Big fires are not necessarily bad, and severe wildfires have been business as usual in Yellowstone for 10,000 years. The 1988 fires were driven by climate conditions – extreme drought and high winds – not by past fire suppression or an unnatural buildup of fuels.

The fires did not produce a barren wasteland. Rather, they created a patchwork of burned and unburned forests. Such mosaics help the native plants and animals rebound from disturbance.

Forest recovery was surprisingly fast after the 1988 fires. Soils were not deeply burned because the fires carried quickly from tree to tree. Wildflowers and grasses sprouted from surviving roots, creating splashes of color amidst blackened trees.

Tiny seedlings of lodgepole pine, the most common tree in Yellowstone, carpeted the burned areas within one year. Today, visitors might not even realize that the vistas of young healthy forests are a legacy of the 1988 fires.

Yellowstone’s forests also face periodic disturbance by native bark beetles and we studied the outbreak that peaked about 10 years ago. Reddish needles of beetle-killed trees are conspicuous during an outbreak and may suggest that the forest is dying.

However, bark beetles prefer to attack large trees, leaving small trees unscathed. The survivors benefit from extra sunlight, water and nutrients, and they respond with a burst of growth. There is no ecological catastrophe. Bark beetles kill trees, but they do not destroy the forest.

Our research has shown that Yellowstone’s forests are well adapted to their historical cycles of disturbance and recovery.

The rules of the game are changing, however, as temperatures warm and fires increase in size and frequency. Yellowstone is invaluable as a natural laboratory for studying the effects of environmental change.

Our current research asks whether the forests’ ability to rebound naturally from disturbances will be sustained in Yellowstone in coming decades.

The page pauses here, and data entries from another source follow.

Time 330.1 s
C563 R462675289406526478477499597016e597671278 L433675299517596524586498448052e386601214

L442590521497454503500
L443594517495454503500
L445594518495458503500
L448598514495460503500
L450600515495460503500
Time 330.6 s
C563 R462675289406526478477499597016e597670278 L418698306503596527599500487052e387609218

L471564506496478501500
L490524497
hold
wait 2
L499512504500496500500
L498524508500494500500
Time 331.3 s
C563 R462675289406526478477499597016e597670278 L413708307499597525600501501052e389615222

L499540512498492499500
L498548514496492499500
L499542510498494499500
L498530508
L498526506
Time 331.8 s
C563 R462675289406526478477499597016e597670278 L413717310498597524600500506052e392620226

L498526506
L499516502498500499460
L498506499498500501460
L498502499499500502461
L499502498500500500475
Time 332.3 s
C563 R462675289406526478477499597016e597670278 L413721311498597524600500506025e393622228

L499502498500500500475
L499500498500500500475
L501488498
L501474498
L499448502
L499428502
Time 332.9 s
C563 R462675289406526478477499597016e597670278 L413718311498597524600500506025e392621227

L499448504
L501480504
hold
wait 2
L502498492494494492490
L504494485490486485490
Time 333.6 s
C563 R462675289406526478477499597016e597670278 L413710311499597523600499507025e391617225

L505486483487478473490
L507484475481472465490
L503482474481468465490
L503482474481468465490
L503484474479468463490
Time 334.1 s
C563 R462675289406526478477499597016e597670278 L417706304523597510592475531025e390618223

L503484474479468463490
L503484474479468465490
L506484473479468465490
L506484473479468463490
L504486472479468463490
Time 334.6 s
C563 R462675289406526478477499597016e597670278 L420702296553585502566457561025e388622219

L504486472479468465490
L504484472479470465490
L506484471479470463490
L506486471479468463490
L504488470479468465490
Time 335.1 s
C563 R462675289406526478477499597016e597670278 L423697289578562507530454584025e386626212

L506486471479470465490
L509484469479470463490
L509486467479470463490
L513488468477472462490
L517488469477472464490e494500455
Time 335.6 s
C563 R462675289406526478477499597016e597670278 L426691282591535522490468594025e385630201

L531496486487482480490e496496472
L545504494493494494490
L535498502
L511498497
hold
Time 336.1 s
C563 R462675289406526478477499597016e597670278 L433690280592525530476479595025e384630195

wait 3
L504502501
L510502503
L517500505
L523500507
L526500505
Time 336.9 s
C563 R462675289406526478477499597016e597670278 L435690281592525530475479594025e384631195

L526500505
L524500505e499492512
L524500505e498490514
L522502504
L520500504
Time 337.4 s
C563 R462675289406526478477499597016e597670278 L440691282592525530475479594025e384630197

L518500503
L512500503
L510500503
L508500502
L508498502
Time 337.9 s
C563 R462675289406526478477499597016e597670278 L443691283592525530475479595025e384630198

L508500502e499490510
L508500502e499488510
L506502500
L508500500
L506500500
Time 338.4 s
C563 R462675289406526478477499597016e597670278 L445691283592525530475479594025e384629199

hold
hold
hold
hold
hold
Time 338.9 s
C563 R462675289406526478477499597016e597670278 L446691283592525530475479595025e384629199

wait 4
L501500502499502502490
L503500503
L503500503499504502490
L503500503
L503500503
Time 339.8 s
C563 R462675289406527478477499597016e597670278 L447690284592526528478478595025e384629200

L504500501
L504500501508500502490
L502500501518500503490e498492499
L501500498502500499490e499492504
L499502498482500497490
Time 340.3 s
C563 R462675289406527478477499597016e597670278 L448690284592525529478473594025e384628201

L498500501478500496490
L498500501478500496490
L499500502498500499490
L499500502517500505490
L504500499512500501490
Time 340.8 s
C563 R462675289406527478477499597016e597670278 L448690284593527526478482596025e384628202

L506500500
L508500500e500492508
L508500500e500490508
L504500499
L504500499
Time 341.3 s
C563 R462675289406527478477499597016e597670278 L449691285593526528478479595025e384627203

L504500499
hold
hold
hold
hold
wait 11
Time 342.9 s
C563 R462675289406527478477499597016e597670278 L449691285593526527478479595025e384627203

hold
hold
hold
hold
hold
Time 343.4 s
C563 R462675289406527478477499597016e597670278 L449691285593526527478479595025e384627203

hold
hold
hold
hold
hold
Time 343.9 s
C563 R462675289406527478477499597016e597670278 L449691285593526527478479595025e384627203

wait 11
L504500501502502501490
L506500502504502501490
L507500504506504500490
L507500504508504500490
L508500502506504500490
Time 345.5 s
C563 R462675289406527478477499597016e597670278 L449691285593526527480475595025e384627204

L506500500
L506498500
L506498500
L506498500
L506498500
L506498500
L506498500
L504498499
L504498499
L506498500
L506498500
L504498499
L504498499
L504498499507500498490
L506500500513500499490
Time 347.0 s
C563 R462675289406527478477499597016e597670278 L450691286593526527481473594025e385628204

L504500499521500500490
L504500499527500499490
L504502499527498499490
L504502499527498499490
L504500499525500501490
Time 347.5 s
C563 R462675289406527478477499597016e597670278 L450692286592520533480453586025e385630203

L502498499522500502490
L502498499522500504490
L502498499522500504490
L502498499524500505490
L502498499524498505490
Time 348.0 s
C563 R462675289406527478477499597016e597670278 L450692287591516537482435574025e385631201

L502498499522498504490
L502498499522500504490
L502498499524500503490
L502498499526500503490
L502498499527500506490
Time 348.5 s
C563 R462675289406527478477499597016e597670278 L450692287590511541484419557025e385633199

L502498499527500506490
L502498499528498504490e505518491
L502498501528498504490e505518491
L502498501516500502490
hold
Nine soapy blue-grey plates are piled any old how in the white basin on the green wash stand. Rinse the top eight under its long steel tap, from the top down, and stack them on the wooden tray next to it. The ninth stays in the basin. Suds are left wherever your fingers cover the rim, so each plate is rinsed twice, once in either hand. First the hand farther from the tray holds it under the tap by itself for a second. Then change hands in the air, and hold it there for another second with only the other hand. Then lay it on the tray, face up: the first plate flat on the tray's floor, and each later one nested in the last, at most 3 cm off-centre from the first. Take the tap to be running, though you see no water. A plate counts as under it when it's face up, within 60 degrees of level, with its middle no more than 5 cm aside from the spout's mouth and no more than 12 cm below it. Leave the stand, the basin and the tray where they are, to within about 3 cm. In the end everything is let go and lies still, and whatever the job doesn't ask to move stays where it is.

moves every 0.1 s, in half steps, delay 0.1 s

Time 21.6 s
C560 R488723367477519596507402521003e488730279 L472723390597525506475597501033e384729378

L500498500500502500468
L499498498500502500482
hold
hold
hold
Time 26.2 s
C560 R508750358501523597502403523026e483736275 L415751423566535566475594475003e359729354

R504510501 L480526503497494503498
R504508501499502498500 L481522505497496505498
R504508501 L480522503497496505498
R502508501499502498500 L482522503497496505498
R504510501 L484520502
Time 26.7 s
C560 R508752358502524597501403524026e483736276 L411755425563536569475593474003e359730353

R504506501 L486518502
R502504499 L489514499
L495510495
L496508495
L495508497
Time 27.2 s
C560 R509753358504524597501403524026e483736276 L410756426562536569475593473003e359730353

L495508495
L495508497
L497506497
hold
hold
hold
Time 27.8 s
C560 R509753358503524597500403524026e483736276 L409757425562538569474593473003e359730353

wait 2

We return to Yellowstone in July to collect data in recently burned forests and seek clues about how forests may change in the future. I will again have the privilege of sharing my enthusiasm for science – and Yellowstone – with UW-Madison undergraduate and graduate students.

So, if you see a UW-Madison vehicle while vacationing in Yellowstone, stop and talk. We would enjoy sharing the lessons we continue to learn from this crown jewel of our national parks.